Antonio Gomide deve ser o candidato do PT ao governo de Goiás

Antônio Gomide apresenta-se como candidato a governador, não quer disputar mandato de senador e se recusa a ser vice

Ao ser criticado pelo prefeito de Goiânia, Paulo Garcia (PT), o prefeito de Anápolis, Antônio Gomide, que se apresenta como pré-candidato a governador de Goiás pelo PT, imediatamente procurou o ex-governador Iris Rezende. O motivo é prosaico: Gomide, como toda a torcida do Atlético, sabe que Iris é uma espécie de conselheiro de Paulo. A reação do prefeito goianiense, sugerindo que o PT deve compor com o PMDB, foi interpretada como uma sinalização de que a Articulação persiste em apoiar Iris Rezende para governador. Iris ou outro candidato do PMDB, que pode ser o empresário Júnior Friboi.

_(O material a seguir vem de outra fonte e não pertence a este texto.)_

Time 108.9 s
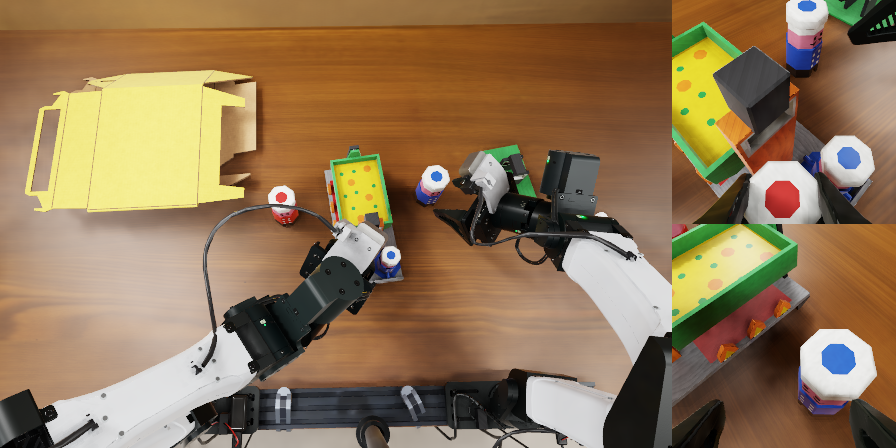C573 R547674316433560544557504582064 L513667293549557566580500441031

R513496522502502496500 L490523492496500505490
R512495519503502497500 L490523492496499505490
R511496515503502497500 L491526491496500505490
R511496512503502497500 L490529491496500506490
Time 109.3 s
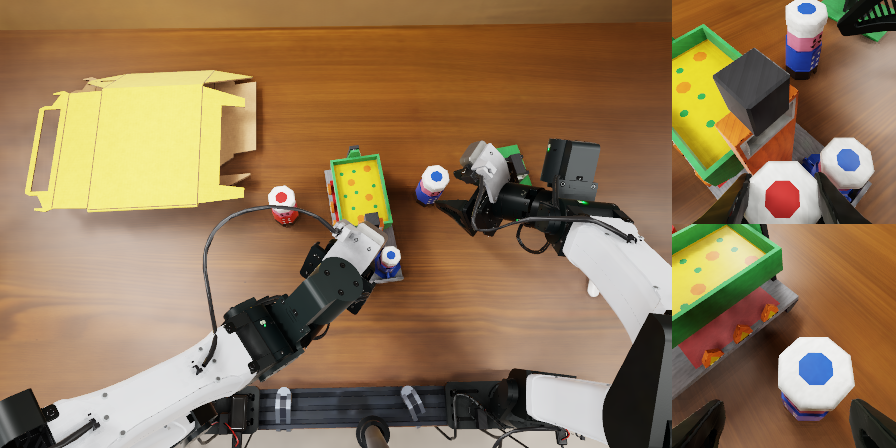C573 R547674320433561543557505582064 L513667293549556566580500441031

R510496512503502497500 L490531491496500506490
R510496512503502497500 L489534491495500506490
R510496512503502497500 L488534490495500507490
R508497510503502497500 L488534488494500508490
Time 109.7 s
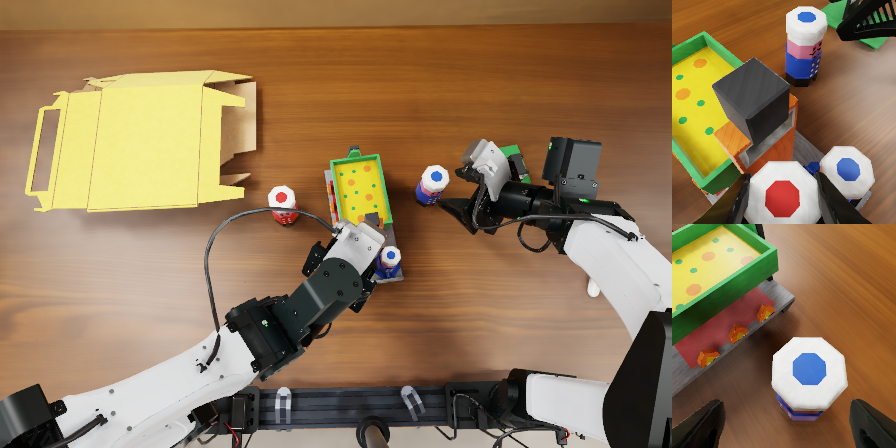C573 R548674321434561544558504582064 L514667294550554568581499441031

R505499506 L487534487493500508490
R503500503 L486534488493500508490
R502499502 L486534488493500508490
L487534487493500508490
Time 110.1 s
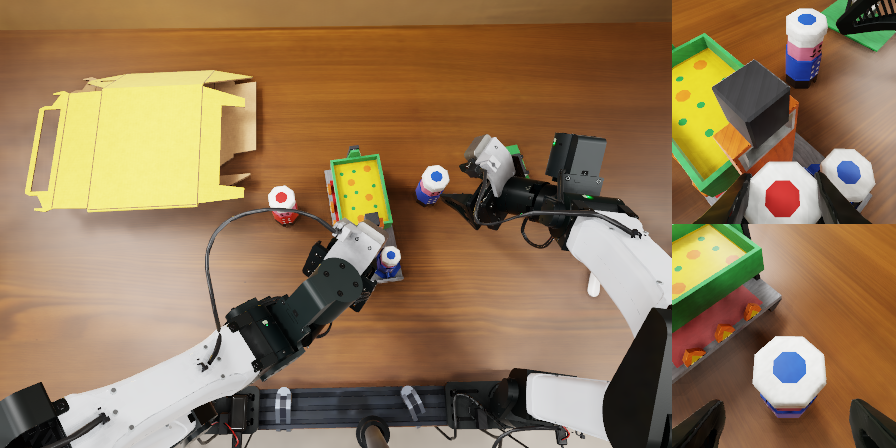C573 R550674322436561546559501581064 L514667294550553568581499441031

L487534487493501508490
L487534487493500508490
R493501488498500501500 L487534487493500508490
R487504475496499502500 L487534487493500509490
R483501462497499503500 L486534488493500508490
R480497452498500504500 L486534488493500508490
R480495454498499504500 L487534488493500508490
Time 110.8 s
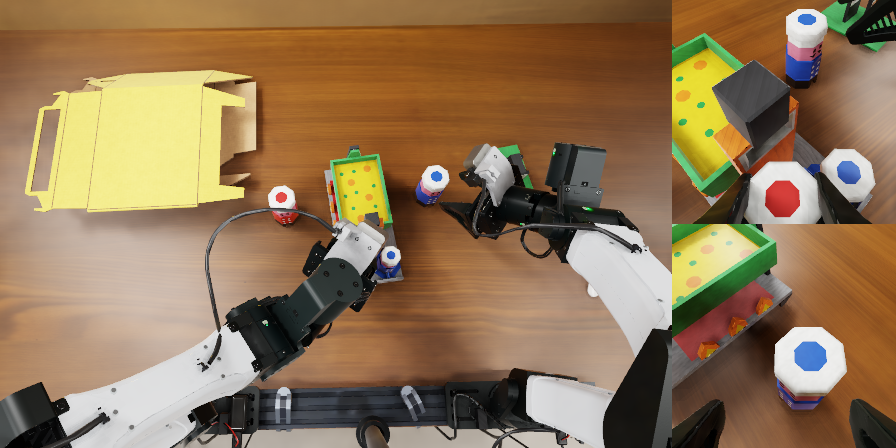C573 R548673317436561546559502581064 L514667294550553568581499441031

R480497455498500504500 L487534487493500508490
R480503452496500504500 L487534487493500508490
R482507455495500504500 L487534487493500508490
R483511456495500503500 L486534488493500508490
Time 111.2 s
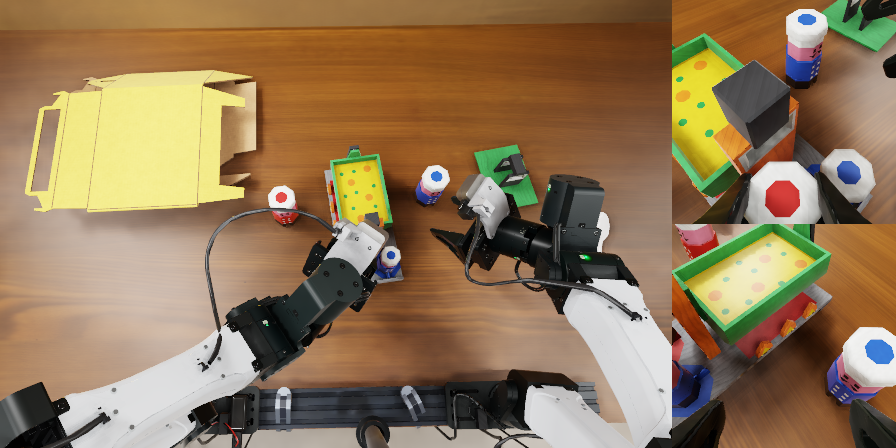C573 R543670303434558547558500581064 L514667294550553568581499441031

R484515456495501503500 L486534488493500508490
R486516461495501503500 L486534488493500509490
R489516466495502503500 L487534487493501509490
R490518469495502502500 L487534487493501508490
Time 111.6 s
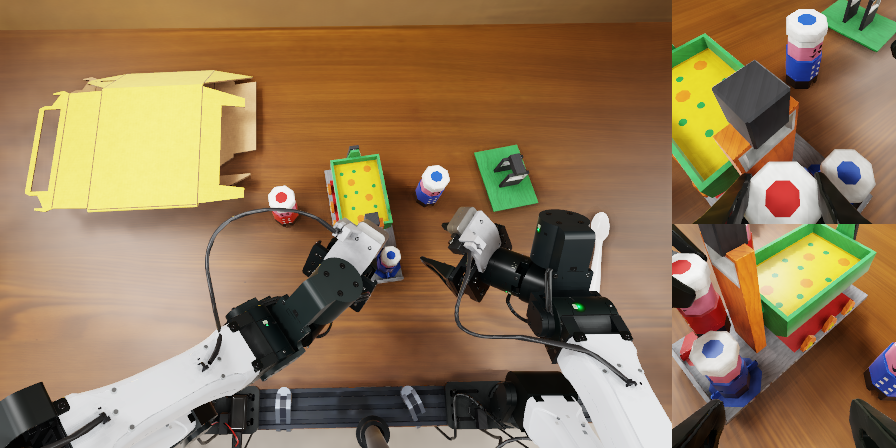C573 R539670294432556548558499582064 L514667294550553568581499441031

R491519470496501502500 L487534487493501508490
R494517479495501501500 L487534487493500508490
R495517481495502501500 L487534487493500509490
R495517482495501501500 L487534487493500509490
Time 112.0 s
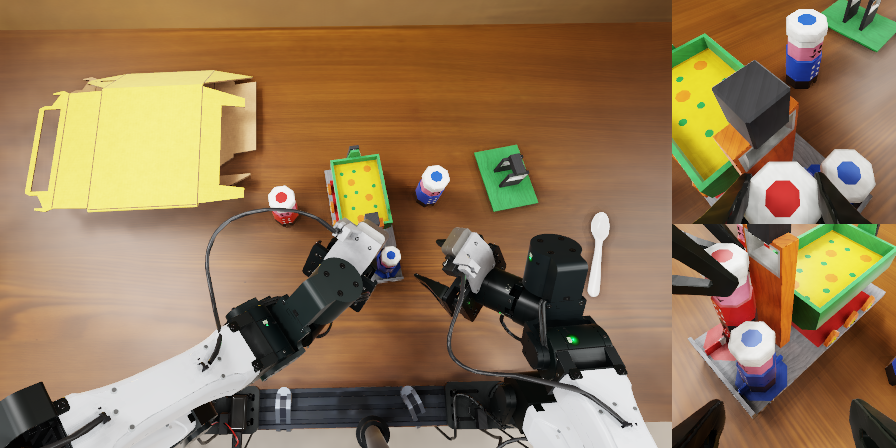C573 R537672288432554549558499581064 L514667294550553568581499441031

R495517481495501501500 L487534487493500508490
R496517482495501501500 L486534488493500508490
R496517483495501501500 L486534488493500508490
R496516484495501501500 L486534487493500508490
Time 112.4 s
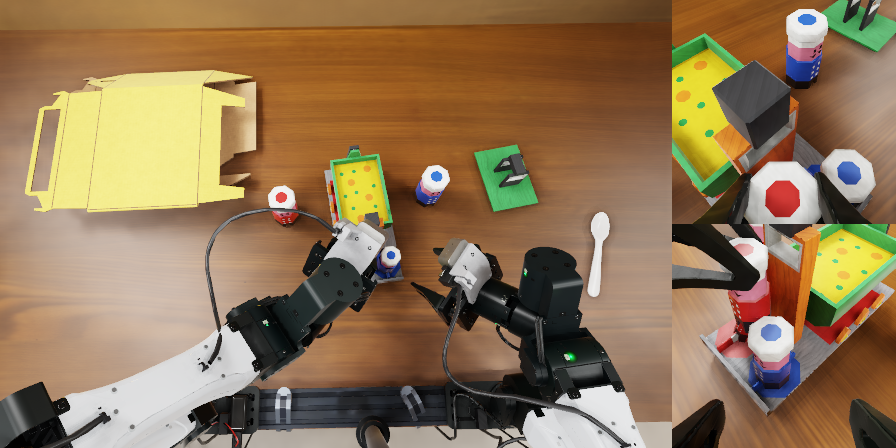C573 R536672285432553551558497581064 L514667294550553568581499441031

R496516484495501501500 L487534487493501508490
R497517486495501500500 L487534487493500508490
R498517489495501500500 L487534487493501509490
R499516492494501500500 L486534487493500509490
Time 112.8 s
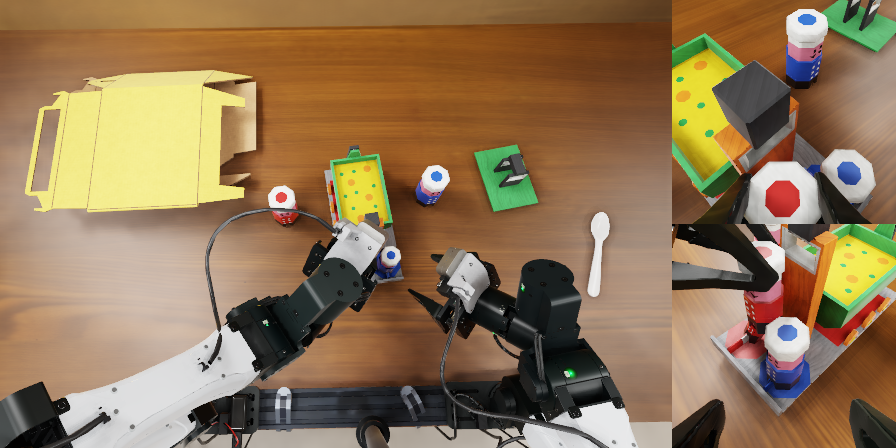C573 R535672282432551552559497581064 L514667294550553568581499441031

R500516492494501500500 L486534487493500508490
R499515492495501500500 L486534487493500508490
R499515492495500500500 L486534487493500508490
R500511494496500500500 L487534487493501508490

A conversa entre Iris e Go­mide foi “tranquila”. O objetivo do encontro foi “aparar” pos­síveis arestas. A tendência PT Pra Vencer, liderada pelo de­putado federal Rubens O­toni, fechou questão: Gomide é mesmo pré-candidato a governador. Na semana passada, os integrantes da direção do PT em Anápolis reuniram-se para reafirmar que o prefeito deve ser candidato a governador.

A partir de agora, o grupo de Rubens e Gomide vai elaborar um planejamento e vai conversar com integrantes de vários partidos da base da presidente Dilma Rousseff. Por que Gomide apareceu de maneira ostensiva, frisando que é candidato? A explicação é simples: o petista quer e precisa expor que planeja ser candidato a governador para que seu nome aos poucos passe a aparecer nas pesquisas de intenção de voto de mais maneira mais consistente.

Um peemedebista afirma que, na conversa com Iris, Gomide frisou que o PT, a tendência da qual parte, não é contra o PMDB e não pretende dividir as oposições. Na verdade, quer somar. Entretanto, o gomidismo sugere que o nome das oposições — leia-se PT e PMDB — não seja definido agora, e sim em março. Quem estiver mais bem posicionado, do PT ou do PMDB, será o candidato. Os petistas admitem apoiar aquele que agregar mais e estiver melhor nas pesquisas. “O fato é que não há ninguém definido. Júnior Friboi é o pré-candidato do PMDB? Teoricamente, sim. Na prática, há quem, no partido, aposte que o candidato será Iris Rezende. Se o PMDB tem dois nomes, e não definiu ne­nhum deles, por que o PT não po­de apresentar seu próprio pré-candidato?”, questiona um petista.

Outro petista disse ao Jornal Opção que o prefeito de Anápolis só vai se desincompatibilizar para disputar o governo do Estado. “Antônio Gomide não quer ser vice nem candidato a senador”, frisa.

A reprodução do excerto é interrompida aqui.